By the numbers: Only about 5% of all businesses offer an onsite clinic, according to the Kaiser Family Foundation. But among businesses with at least 5,000 workers, that number climbs to 32%.

“It is a trend. It’s not giving up on the health care system, but it’s saying, ‘We think there are some things we can better manage,” said Jeff Dobro, who leads clinical services at Mercer, a consulting firm that works on employer health benefits.

Most onsite clinics provide services related to workers' jobs, but a growing number also offer some limited set of primary-care services, according to Mercer.

  • Onsite clinics are a way to move relatively cheap, easy procedures — things like flu shots, screenings and urgent care — onto the corporate campus, but employees who have access to one still have to rely on their insurance plan and its provider network for major services like hospitalizations.
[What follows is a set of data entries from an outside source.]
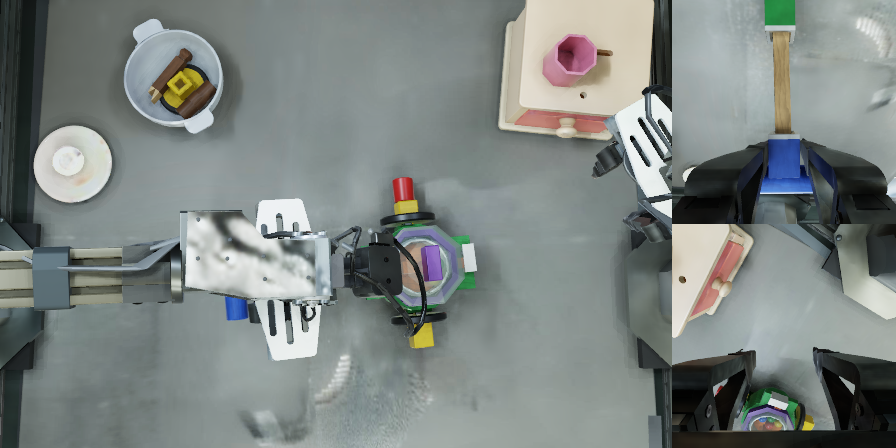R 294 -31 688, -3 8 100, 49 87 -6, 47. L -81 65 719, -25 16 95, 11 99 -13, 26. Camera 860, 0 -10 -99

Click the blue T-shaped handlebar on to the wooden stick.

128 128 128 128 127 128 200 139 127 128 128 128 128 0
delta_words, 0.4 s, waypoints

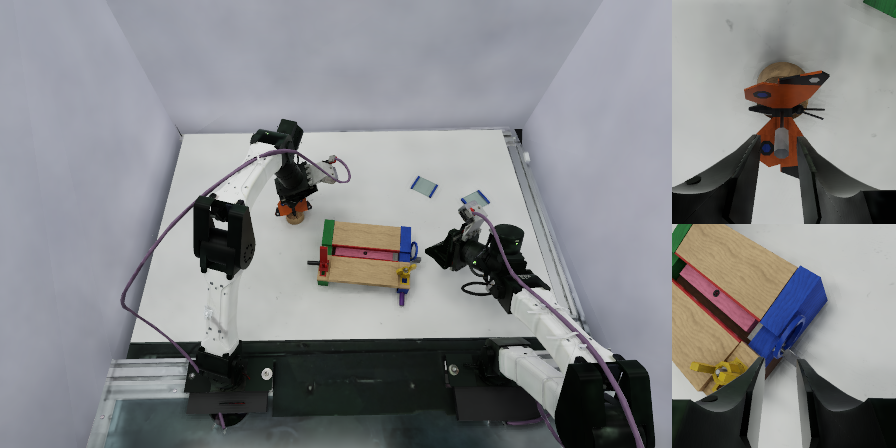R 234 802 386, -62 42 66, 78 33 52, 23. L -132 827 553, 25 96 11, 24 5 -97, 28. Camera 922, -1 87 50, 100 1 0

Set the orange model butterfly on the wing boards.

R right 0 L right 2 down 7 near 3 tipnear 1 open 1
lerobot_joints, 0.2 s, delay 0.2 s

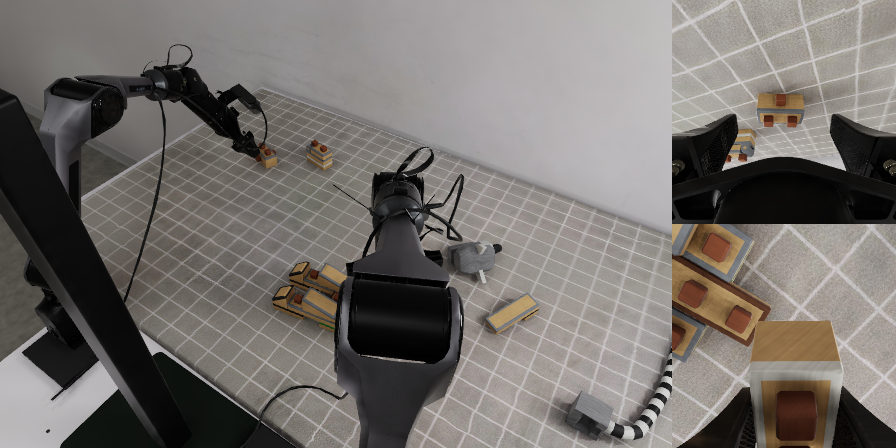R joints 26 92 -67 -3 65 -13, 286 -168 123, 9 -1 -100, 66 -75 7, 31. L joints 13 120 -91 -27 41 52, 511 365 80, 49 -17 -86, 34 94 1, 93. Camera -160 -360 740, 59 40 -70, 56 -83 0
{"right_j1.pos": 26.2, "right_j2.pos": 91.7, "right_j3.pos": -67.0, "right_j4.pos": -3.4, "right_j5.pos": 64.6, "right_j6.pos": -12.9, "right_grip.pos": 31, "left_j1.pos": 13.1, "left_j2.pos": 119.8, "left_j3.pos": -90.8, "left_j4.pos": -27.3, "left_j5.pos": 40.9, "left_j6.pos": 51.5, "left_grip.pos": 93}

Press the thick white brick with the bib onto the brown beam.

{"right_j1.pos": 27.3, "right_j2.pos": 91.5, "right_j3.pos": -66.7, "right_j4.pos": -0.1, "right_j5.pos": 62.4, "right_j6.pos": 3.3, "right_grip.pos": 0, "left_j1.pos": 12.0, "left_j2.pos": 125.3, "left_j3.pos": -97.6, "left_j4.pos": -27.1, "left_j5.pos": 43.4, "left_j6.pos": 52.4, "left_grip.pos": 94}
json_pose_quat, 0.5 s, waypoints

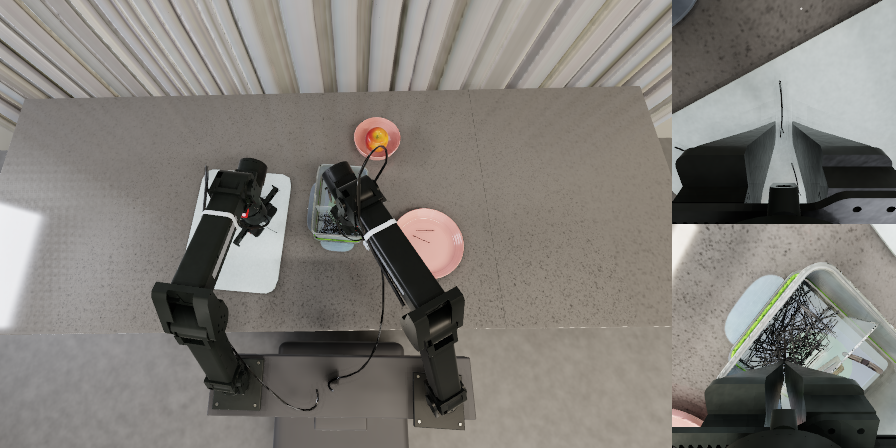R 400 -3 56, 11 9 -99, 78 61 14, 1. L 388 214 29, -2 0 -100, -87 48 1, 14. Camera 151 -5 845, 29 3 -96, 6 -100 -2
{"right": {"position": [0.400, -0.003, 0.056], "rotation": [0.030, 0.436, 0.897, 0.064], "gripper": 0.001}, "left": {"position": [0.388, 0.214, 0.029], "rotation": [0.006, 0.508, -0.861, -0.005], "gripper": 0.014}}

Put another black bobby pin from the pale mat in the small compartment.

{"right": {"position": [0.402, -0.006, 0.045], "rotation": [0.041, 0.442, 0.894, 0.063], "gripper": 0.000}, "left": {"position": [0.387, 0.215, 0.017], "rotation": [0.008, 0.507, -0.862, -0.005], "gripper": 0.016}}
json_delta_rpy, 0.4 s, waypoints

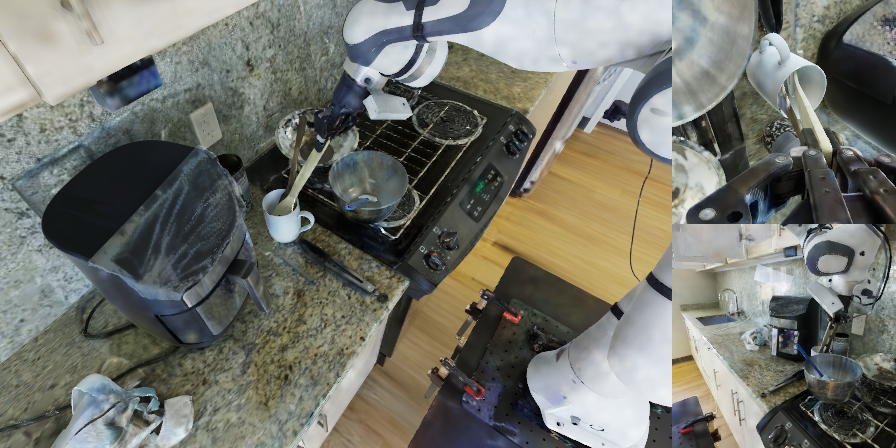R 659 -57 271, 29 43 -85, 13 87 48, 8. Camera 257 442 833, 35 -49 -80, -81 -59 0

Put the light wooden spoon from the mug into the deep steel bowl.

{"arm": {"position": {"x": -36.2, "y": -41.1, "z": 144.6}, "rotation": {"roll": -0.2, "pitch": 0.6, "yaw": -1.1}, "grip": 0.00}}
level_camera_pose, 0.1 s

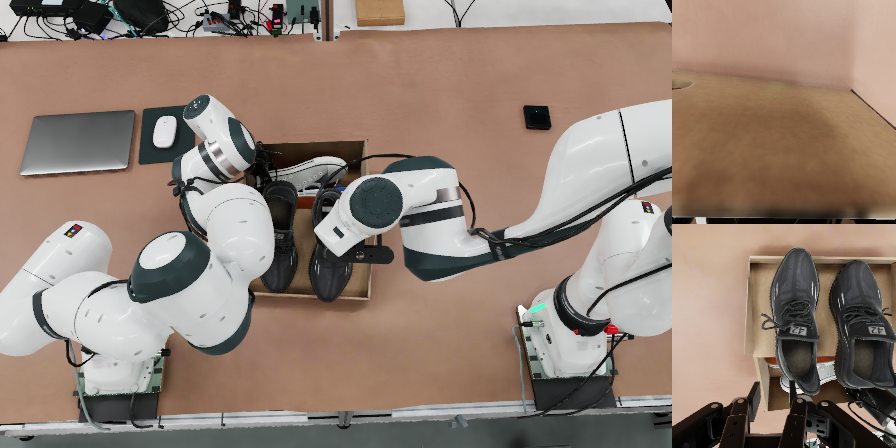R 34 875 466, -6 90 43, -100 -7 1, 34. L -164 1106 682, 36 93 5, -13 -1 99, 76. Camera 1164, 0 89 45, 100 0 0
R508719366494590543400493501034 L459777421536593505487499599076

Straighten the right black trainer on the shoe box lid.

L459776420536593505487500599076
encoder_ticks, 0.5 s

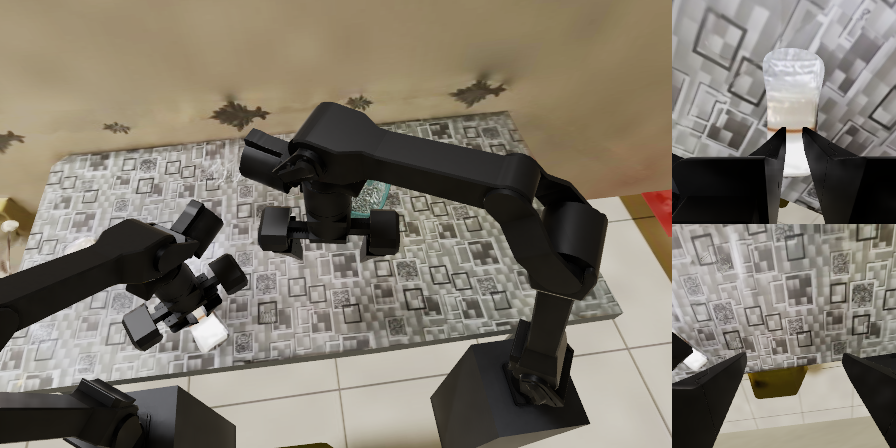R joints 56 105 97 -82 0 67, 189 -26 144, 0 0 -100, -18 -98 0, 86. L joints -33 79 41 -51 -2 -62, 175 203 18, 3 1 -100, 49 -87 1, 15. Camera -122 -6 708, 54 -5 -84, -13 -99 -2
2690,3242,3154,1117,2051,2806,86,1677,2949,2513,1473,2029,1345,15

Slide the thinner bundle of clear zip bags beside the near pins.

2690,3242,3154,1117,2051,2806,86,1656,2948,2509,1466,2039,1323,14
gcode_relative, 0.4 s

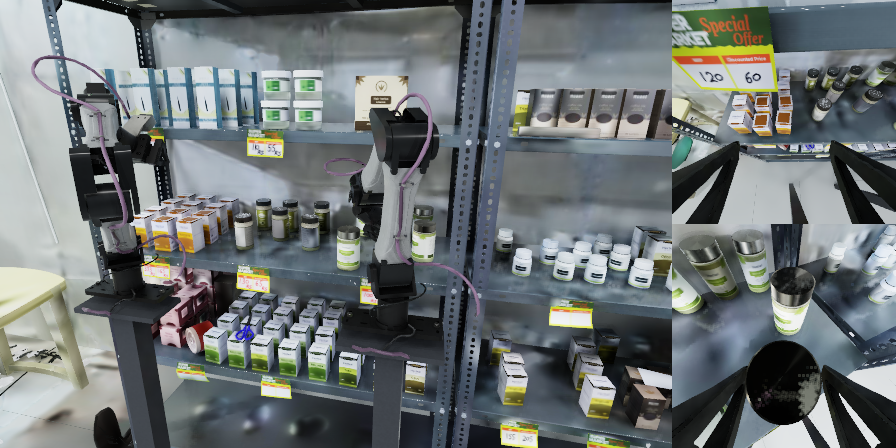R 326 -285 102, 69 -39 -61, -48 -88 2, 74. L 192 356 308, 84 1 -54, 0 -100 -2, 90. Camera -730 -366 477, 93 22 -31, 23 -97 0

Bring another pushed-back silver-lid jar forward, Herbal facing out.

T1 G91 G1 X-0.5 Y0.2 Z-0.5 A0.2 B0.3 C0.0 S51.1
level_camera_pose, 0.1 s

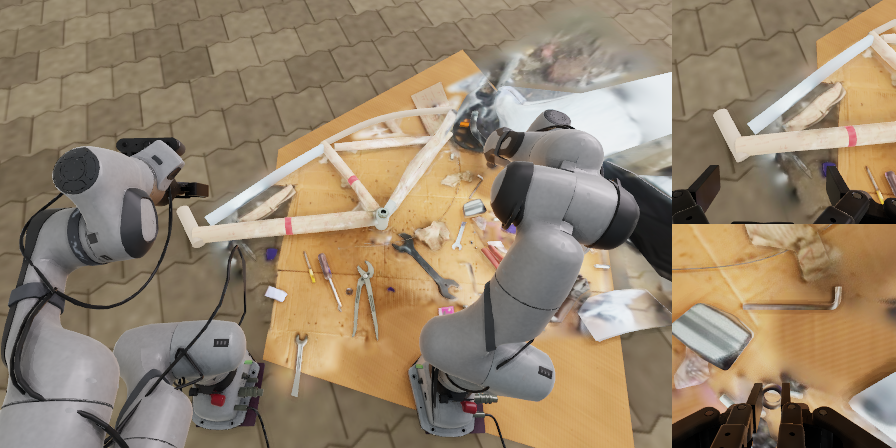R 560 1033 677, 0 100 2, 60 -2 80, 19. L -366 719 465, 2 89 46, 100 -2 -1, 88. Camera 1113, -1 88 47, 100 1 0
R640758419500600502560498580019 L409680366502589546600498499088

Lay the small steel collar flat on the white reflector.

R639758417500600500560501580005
Another, more aggressive option for large employers is to bypass the traditional insurance structure and contract directly with one health care provider.

  • General Motors announced such a deal last week, partnering with a Detroit-area hospital system (the Henry Ford Health System, ironically enough) for all of its salaried employees’ care.
  • Walmart, Disney and Boeing also use direct-purchasing agreements for at least some of their employees’ benefits, according to the Wall Street Journal.

Nether model is new — employer-sponsored health clinics date all the way back to coal mining companies that needed a healthier workforce, Dobro said, and direct purchasing also has been around for decades.

Neither exerts much pressure on the rest of the health care market, either.

  • They’re both tools to pull back from the standard insurance system, at least partially. Employers who set up onsite clinics or direct purchasing agreements aren’t using their purchasing power to drive generalized value or shift the system’s incentives. Whatever savings or efficiencies they reap are theirs alone; they don’t trickle down to other patients with other forms of coverage.
  • And both are only feasible for large employers. They need a critical mass of workers, all in one place, to justify the cost of operating a clinic or to strike a good deal with a single provider.

Fewer and fewer people work directly for a large company. And if you don’t, “you’re left to your own resources out there,” Dobro said.